If the new version applied migrations that the old code doesn't understand, restoring Postgres to the pre-upgrade state is the only safe path — don't try to downgrade Django against a migrated database.

Rotating secrets

DJANGO_SECRET_KEY

Safe to rotate. Invalidates all active sessions and JWTs — users need to log in again. No data loss.

# Generate new
python -c "from django.core.management.utils import get_random_secret_key; print(get_random_secret_key())"

# Update .env, restart backend + workers + beat + consumers
docker compose restart backend celery-worker celery-beat \
  event-consumer-job event-consumer-workflow event-consumer-output

ENCRYPTION_KEY

Not safe to rotate in place. Every encrypted credential in Postgres was encrypted with the old key. To rotate:

  1. Go to Settings → Integrations and note every APIC connection, AWX connection, and AI provider key.
  2. Delete them from Fabrik (the credentials, not the users/groups).
  3. Take a fresh Postgres backup (sanity).
  4. Update ENCRYPTION_KEY in .env.
  5. Restart backend, workers, beat, and consumers.
  6. Re-enter every credential you noted in step 1.
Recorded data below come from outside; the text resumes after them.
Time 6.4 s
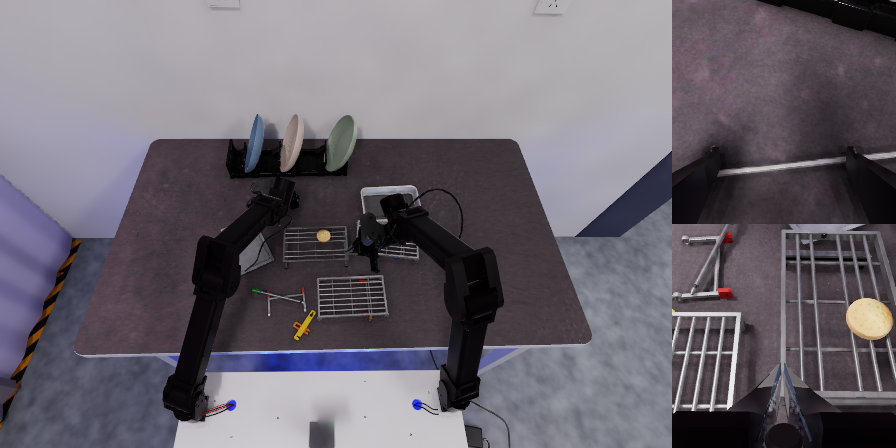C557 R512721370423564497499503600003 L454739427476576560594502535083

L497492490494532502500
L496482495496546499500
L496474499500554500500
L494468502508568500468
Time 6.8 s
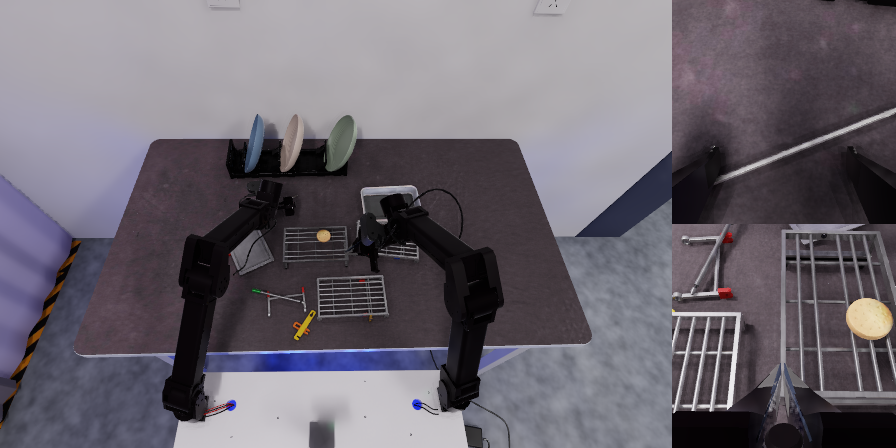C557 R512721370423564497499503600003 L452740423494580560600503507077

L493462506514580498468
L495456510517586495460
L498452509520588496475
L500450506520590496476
There is no tooling for in-place key rotation. Rotate only when you have reason to (suspected leak), not on a schedule.

Database passwords

Postgres, Neo4j, and RabbitMQ passwords can be rotated with a slightly longer dance: stop dependent services, change the password inside the database container, update .env, restart everything. Test against a staging environment first — Neo4j in particular can be stubborn if the password doesn't match its stored state.

Volume migration

Named volumes (e.g. fabrik_postgres_data) are host-local. Moving Fabrik to a new host means moving the volumes with it:

# On the old host
docker run --rm -v fabrik_postgres_data:/data -v $(pwd):/backup alpine \
  tar czf /backup/postgres_data.tar.gz -C /data .

# On the new host, after docker compose up has created the volume
docker run --rm -v fabrik_postgres_data:/data -v /transfer:/backup alpine \
  tar xzf /backup/postgres_data.tar.gz -C /data

Stop the stack on both ends during the copy. Repeat for fabrik_neo4j_data and fabrik_rabbitmq_data. Don't bother with Redis — rebuilds itself.

What to monitor

Minimum monitoring for a production install:

  • Disk usage on the host — Postgres and audit logs grow.
  • /api/health/ returning 200 at one-minute intervals.
  • Container restart count. If something is flapping, the restart count climbs. docker events streams them.
  • Celery queue depth. Watch the RabbitMQ management UI (for AWX events) and Redis LLEN celery (for tasks). Persistent backlog means add workers.
  • Scheduled task success rate. Settings → Scheduled Tasks shows the failure streak per task — surface it in your own dashboards if you care.

Fabrik doesn't ship a Prometheus exporter. If you want one, that's a reasonable contribution — Django has django-prometheus and Celery has celery-exporter.